The orchestration is probe-agnostic. The crt.sh certificate-transparency lookup is the one fully-implemented real probe in the public tree. Stubs in probes.py and probes_real/ mark the registration points for the rest.

Features

  • Six seed types: IP, CIDR, Domain, ASN, CertFP, BannerString
  • Typed provenance graph: every node carries the chain back to the seed that produced it
  • Fixed-point engine: passive saturation first, active probes gated on remaining budget
  • Hard budget caps: wallclock, probe cost, unique hosts, requests per /24, requests per ASN
  • Five exposure classes: public_intended, public_accidental, mgmt_exposed, legacy_drift, unknown
  • Drift detection between runs via DRIFT_FROM edges and a diff() method
  • Sandbox-MITM detection downgrades L7 conclusions to OPAQUE when intercepting environments are detected
  • Cloud range classifier for GCP, AWS, Cloudflare plus rDNS patterns for nine cloud providers
  • /24 and /20 neighborhood homogeneity sweep
  • Python 3.8 or later, standard library only, no external dependencies

Installation

git clone https://github.com/nuclide-research/recongraph
cd recongraph

Python 3.8 or later. Standard library only. All network I/O lives inside probe implementations. The engine, graph, budget, and classification logic are pure.

Usage

from recongraph import Engine, Seed, SeedType

engine = Engine()
graph = engine.run([Seed(SeedType.IP, "192.0.2.10")])

print(graph.to_json())

Smoke test, no network:

python smoke_test.py

Reference pipeline, clean network environment:

python upgraded_runs.py

Seed types

SeedType Example value
IP 192.0.2.10
CIDR 192.0.2.0/24
DOMAIN example.com
ASN AS15169
CERT_FP sha256 of DER
BANNER Server: nginx/1.18

Node and edge types

Nodes: HOST, SERVICE, CERT, DOMAIN, NETBLOCK, ORG, ASN.

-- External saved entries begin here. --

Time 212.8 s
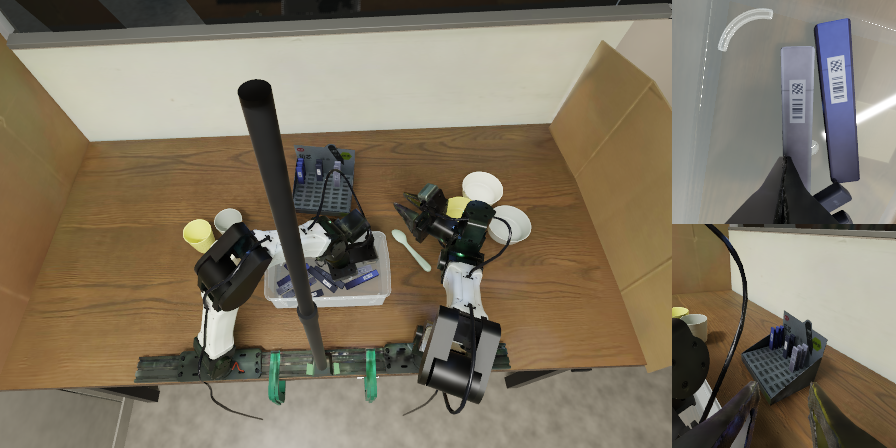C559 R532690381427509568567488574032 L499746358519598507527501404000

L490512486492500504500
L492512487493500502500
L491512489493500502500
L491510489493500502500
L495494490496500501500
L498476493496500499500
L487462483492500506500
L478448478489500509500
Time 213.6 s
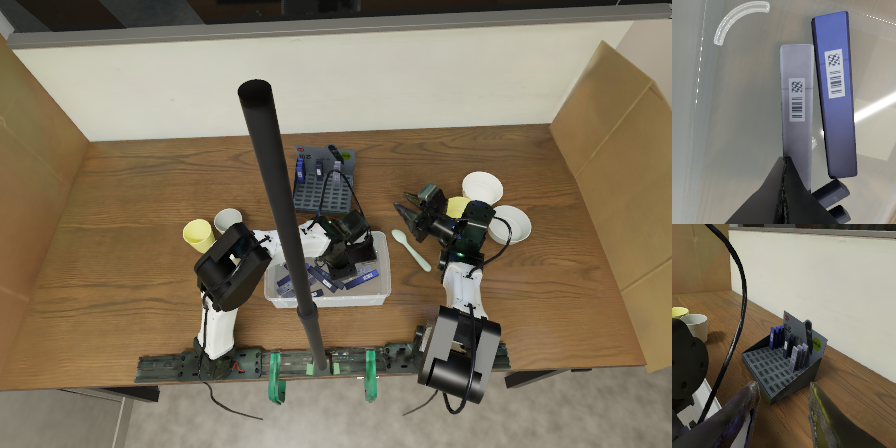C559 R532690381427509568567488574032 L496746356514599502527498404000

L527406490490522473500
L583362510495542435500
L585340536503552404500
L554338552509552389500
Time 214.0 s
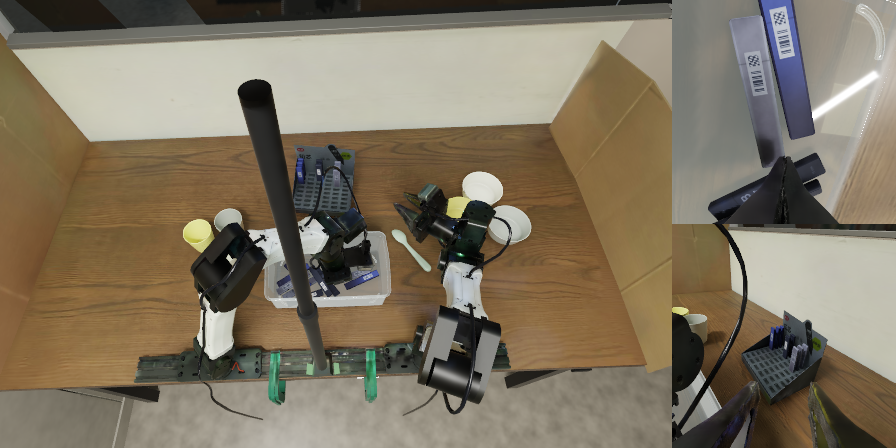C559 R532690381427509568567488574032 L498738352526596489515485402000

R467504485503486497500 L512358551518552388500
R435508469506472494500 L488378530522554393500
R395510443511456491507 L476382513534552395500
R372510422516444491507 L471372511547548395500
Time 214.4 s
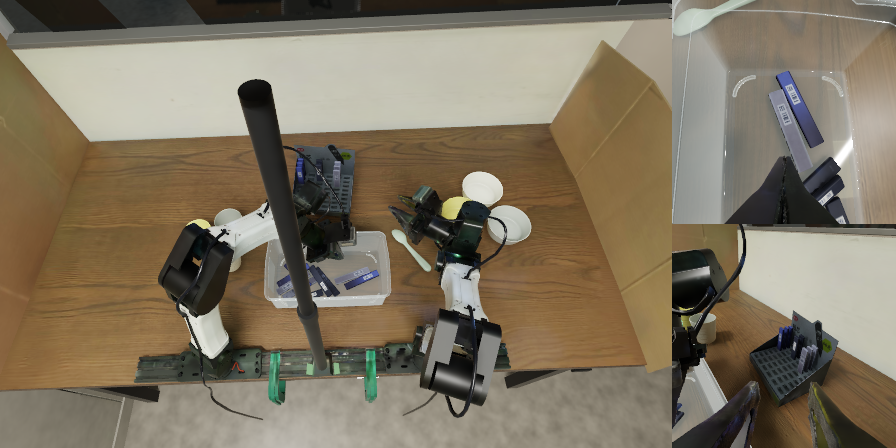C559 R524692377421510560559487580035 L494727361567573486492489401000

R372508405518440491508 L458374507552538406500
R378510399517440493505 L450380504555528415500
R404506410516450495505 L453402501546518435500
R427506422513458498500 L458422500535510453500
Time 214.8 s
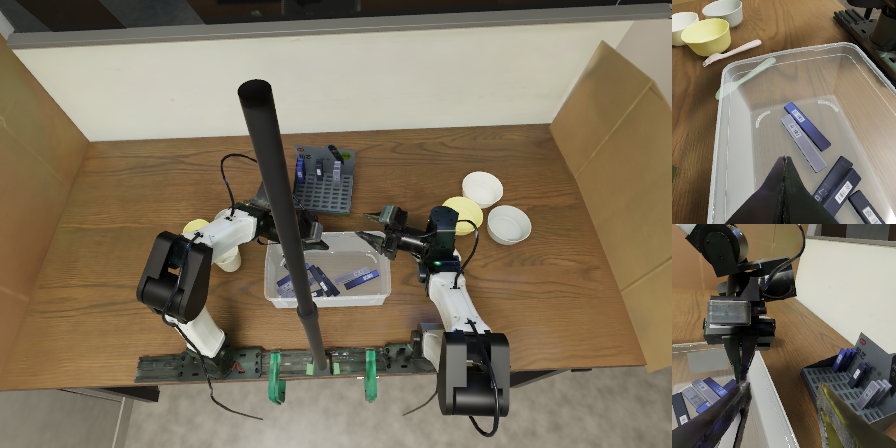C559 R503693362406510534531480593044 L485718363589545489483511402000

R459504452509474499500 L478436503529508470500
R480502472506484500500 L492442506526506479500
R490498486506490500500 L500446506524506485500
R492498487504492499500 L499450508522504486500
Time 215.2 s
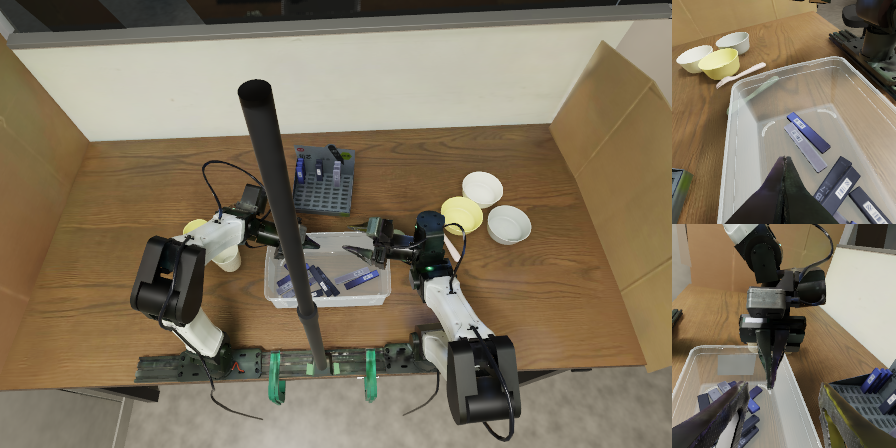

Edges: OBSERVED_ON, ISSUED_FOR, RESOLVES_TO, ANNOUNCED_BY, CO_HOSTED_WITH, SHARES_CERT_WITH, BELONGS_TO, DRIFT_FROM.

Exposure classes

Every Service node receives one label after the graph stabilizes. Rules are ordered, first match wins. legacy_drift fires before mgmt_exposed.

Class Meaning
public_intended http, https, dns, smtp, submission, imaps, pop3s
public_accidental staging / dev / test subdomains, .git, .env, /backup, /phpinfo
mgmt_exposed ssh, rdp, vnc, ipmi, mysql, postgres, mongodb, redis, elasticsearch, kubelet, etcd, docker-api, ldap
legacy_drift finger, telnet, gopher, tftp, rsh, rlogin, chargen, qi
unknown no rule matched

Budget defaults

Cap Default
Wallclock 300 s
Probe cost 1000 units
Unique hosts 500
Requests per /24 30
Requests per ASN 100

Graph output shape

{
  "created_at": 1717430400.0,
  "nodes": [
    {
      "type": "host",
      "value": "192.0.2.10",
      "attrs": {},
      "provenance": [["seed-id"]],
      "first_seen": 1717430400.0,
      "last_seen": 1717430401.2,
      "exposure": null,
      "id": "a1b2c3d4e5f60001"
    }
  ],
  "edges": [
    {
      "src": "a1b2c3d4e5f60001",
      "dst": "b2c3d4e5f6a70002",
      "type": "resolves_to",
      "attrs": {},
      "first_seen": 1717430401.0
    }
  ]
}

Drift detection

Two runs can be compared. emit_drift_edges adds DRIFT_FROM edges where attributes changed. diff returns added and removed nodes and edges.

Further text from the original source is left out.